Today’s question - I have an ongoing pain from the 2018 school tax referendum. Many problems with it, but here are three that I think the public should hear about.
1.The wording: "Shall the School Board of Palm Beach County have authority to levy 1.00 mills of ad valorem millage dedicated for operational needs of District public schools to fund school safety equipment, hire additional school police and mental health professionals, fund arts, music, physical education, career and choice program teachers, and improve teacher pay beginning July 1, 2019 and automatically ending June 30, 2023, with oversight by an independent finance committee of citizens and experts?"
This seems to imply to me that the thrust of this tax is for school safety since safety equipment and police officers are listed first. The last thing listed is "improve teacher pay" when in point of fact the teacher pay is by far the largest part of this cash grab. Most of the barrage of marketing I heard for this focused on safety for schools. I don't begrudge teachers a competitive wage, but I feel the taxpayers were scammed and taken advantage of in the wake of the MSD massacre.

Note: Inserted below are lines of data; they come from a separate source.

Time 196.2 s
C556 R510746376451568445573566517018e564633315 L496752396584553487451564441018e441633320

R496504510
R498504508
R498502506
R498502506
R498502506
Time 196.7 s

2.The "automatically ending" in 4 years thing. A complete an utter lie! Since the vast majority of money is going to increased salaries and more staff, an ending of this tax would mean salary cuts and large layoffs. This is never going to happen. This tax is effectively permanent as it will have to be renewed and probably increased again.

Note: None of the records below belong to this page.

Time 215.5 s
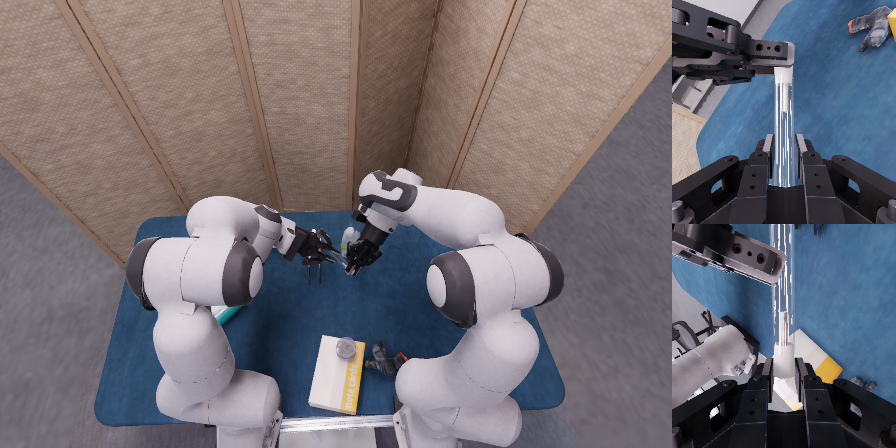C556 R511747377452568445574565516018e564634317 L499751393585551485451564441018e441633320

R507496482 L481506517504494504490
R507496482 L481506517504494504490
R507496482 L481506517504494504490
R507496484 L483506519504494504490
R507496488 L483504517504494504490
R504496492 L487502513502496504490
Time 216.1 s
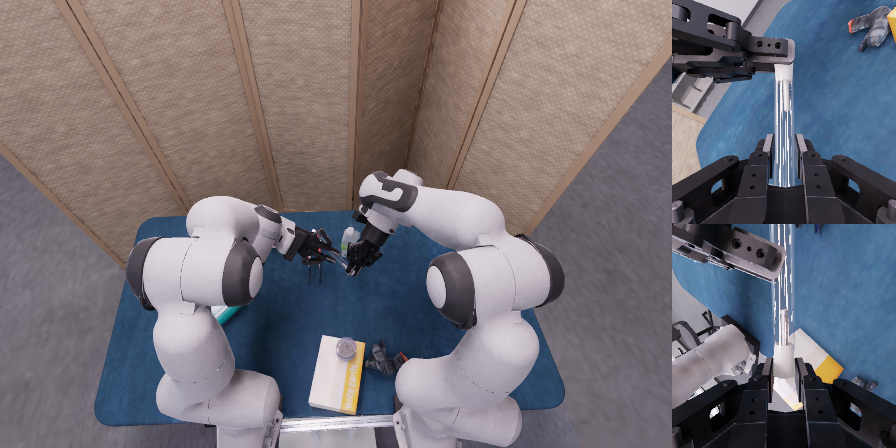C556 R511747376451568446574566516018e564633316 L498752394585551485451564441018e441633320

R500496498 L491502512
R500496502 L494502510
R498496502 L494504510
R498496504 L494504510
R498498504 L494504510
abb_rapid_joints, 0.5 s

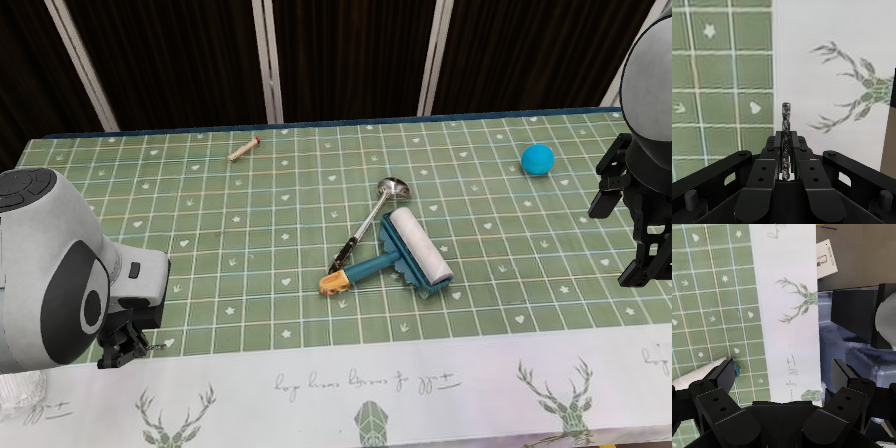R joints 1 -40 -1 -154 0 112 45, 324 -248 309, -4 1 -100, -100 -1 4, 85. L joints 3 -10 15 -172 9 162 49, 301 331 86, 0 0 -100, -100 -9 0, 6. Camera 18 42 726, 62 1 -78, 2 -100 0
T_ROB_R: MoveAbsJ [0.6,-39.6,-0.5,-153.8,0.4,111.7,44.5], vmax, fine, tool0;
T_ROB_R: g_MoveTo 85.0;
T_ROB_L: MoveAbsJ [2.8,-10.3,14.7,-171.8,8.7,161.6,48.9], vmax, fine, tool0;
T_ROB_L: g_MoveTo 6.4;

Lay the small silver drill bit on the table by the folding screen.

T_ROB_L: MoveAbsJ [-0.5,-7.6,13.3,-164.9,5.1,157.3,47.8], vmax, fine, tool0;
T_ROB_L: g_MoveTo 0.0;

3. They cut the charter schools out. How is this fair, and how will the charter schools attract and retain good teachers when this new tax puts them at a distinct pay disadvantage. This is the government, school board and unions systematically attacking the charters financially.

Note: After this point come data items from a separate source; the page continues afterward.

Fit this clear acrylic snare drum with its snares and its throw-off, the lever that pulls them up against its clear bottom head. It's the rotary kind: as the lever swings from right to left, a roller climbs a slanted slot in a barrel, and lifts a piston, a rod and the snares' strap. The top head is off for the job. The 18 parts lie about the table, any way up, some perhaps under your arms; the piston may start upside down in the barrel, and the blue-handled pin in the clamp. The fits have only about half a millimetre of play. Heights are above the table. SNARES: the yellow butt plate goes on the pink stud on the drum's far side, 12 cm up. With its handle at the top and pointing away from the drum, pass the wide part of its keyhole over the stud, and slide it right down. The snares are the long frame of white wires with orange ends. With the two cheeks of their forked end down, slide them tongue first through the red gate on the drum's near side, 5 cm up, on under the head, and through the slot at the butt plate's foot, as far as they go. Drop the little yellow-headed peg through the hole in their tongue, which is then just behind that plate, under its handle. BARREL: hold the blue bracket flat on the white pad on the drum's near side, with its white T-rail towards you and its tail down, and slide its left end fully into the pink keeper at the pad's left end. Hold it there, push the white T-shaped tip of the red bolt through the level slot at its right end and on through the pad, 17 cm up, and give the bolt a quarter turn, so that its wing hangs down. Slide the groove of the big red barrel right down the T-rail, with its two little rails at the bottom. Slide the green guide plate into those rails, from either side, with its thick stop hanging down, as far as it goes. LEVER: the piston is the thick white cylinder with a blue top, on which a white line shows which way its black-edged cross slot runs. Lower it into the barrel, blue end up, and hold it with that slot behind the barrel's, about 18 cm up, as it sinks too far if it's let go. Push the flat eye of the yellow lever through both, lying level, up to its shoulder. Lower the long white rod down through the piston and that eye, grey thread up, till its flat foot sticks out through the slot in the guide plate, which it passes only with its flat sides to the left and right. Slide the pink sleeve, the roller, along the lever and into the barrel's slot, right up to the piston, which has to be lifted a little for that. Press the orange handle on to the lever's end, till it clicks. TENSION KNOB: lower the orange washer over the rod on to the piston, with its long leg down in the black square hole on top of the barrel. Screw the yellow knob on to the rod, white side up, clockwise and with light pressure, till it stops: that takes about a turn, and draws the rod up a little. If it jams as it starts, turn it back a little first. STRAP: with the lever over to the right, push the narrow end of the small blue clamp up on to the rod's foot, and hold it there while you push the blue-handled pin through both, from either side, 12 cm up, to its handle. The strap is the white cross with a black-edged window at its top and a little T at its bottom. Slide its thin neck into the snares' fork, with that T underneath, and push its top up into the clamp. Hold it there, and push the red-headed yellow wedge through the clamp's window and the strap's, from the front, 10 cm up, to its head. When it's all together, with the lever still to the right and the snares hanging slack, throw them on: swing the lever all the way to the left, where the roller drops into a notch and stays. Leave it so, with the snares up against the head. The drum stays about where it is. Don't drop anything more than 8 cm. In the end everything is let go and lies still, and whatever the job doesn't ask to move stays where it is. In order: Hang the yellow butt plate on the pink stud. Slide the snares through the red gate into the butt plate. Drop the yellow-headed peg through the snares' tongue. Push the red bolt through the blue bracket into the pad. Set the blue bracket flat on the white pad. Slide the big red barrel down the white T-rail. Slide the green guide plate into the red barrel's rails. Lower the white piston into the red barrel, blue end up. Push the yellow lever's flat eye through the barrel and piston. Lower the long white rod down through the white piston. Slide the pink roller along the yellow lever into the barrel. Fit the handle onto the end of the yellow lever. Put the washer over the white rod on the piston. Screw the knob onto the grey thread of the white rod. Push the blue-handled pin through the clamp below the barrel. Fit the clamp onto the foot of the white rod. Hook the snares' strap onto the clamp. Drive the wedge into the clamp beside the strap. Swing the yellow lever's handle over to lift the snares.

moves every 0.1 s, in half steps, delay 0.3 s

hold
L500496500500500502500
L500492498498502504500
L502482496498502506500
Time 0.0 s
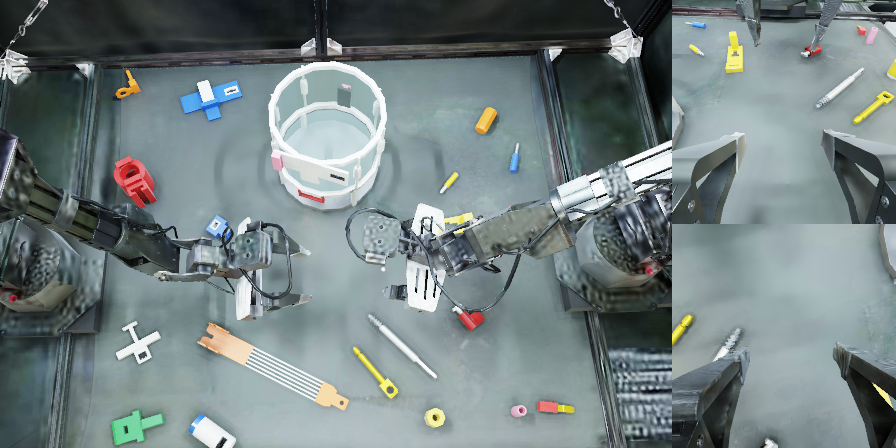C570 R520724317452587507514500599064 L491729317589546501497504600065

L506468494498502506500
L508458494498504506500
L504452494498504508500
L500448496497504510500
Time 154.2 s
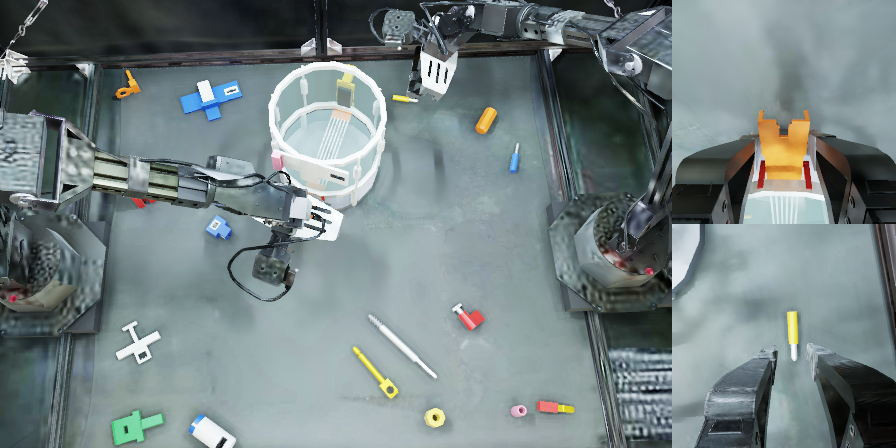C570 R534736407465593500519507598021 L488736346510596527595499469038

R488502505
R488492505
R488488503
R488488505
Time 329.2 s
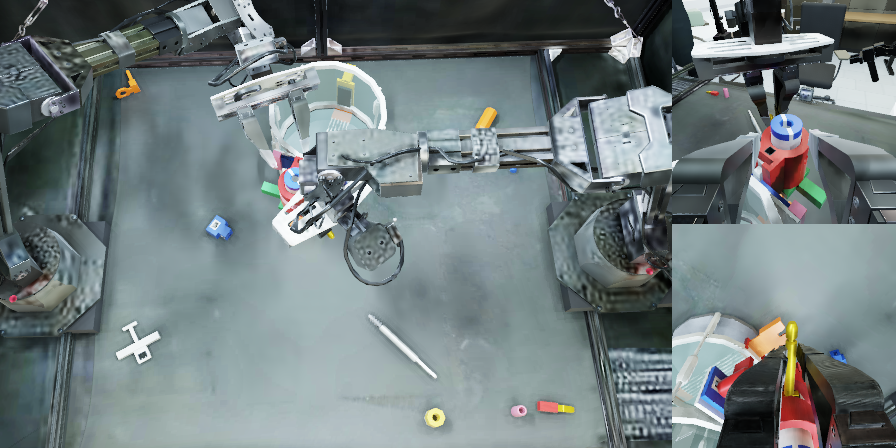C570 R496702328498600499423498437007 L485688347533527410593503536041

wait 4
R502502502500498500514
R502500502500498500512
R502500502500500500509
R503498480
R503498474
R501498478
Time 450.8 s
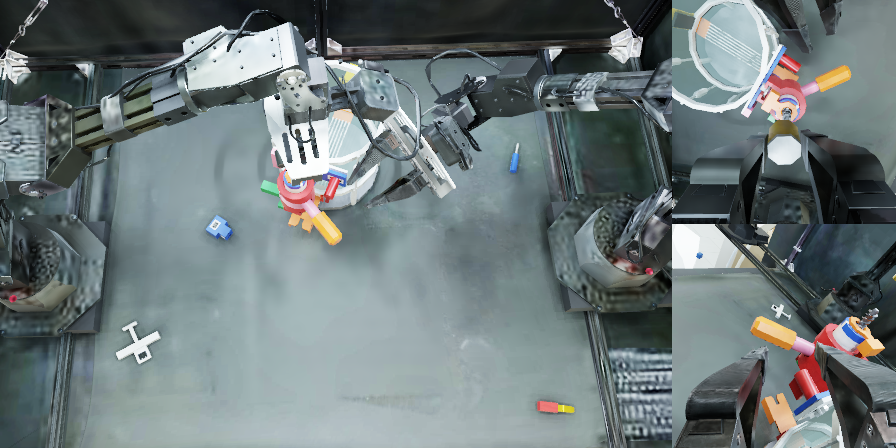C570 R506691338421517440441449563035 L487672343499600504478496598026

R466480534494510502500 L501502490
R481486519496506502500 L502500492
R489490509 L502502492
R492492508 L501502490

Bottom Line: Sadly, you have reason to be skeptical. In my view, this initiative is as offensive as it is disingenuous. Just two years ago the 16.7% sales tax increase was sought by the Palm Beach County School District and passed. The reasons provided then were much the same. Despite a huge jump in revenue as 50% of that sales tax increase goes directly to the Palm Beach County School District, they’re back for more. Additionally, Palm Beach County already has more revenue and more spend per student than Broward or Miami-Dade which sought smaller increases than Palm Beach County. What’s more, is that they went out of their way to ensure Charter Schools would be cut out as animus over non-traditional public education is once again evidenced. My last thought, remember the municipal elections that are just around the corner in March for many South Floridians.